If you have the CD, try to do a repair through the install CD.

 

If the system's infected, I don't think a repair via the installation CD is going to be of much help, as the virus/malware will just reinfect whatever gets repaired that way.

 

Hmm...good point. I guess a last resort would be a reformat and reinstall, then.

 

Hello, and thanks for your comments.
Things are now going much better! I realized that with task manager (choosing file and run) I can start any program that I want, even though explorer is not working. Actually explorer.exe had been deleted from my machine. I was able to copy this from another machine, and it is working again At the moment I am doing a million of scans with different recommended antispyware programs. The results so far is that Malwarebytes' Anti-Malware found 15 different Rogue-stuff and one trojan, SUPERAntiSpyware and Panda's ActiveScan have not found anything. I just changed my antivirus program McAfee (which also didn't find anything) to Avast and I am doing a scan with this at the moment.
However, when I did one scan with Counterspy, it found again the adware AP Holding and it removed it, and the next time it found it again, although I had turned off the system restore option before restarting the machine in between. Really strange. And when it had removed this adware, explorer was blocked afterwards, and I had to restart the machine and manually start explorer with task manager to make it work again. According to Counterspy, AP Holding is an adware of elevated risk. Well, I hope that after all my scans the virus will finally be found and removed for good!

 

Actually what helped was to uninstall and reinstall Counterspy... Now it does no longer find this adware and it does no longer block explorer.exe. The problem seems to have started after I upgraded Counterspy to its third version, maybe this wasn't done correctly somehow. Anyway, now everything seems to work well again! Thanks for your efforts to help me.

 

I'm glad to hear you were able to get the system back under your control - it's a terrible feeling when you first realize that something's taken control away from you.

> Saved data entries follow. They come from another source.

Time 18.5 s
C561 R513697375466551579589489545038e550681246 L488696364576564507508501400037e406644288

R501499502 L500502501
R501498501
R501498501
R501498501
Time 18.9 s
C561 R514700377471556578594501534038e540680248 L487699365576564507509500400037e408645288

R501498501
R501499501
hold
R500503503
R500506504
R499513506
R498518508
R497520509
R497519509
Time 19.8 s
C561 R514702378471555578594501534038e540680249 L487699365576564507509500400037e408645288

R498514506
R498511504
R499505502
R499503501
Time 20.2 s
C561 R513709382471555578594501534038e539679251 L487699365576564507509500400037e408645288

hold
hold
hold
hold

It's possible that what got infected was the copy of Counterspy itself; it sounds like you've done a good job of disinfecting without having to reinstall the OS completely. Congratulations!

 

Indeed, congrats on solving the problem! Not to sound like a show off, but I gave my suggestions assuming you already tried to launch explorer.exe through the Task Manager

 

Thanks! I'm so happy that I didn't have to reinstall the system completely. Yes, it seems like it was Counterspy itself that got infected, it was behaving really strangely. And I should of course have known that I can run programs using task manager, I am quite bad at computer stuff, but at least I've learned a lot more during the last few days!

 

There are some viruses targeting anti-virus software. Trojan.KillAV (Symantec's name for it) is an example.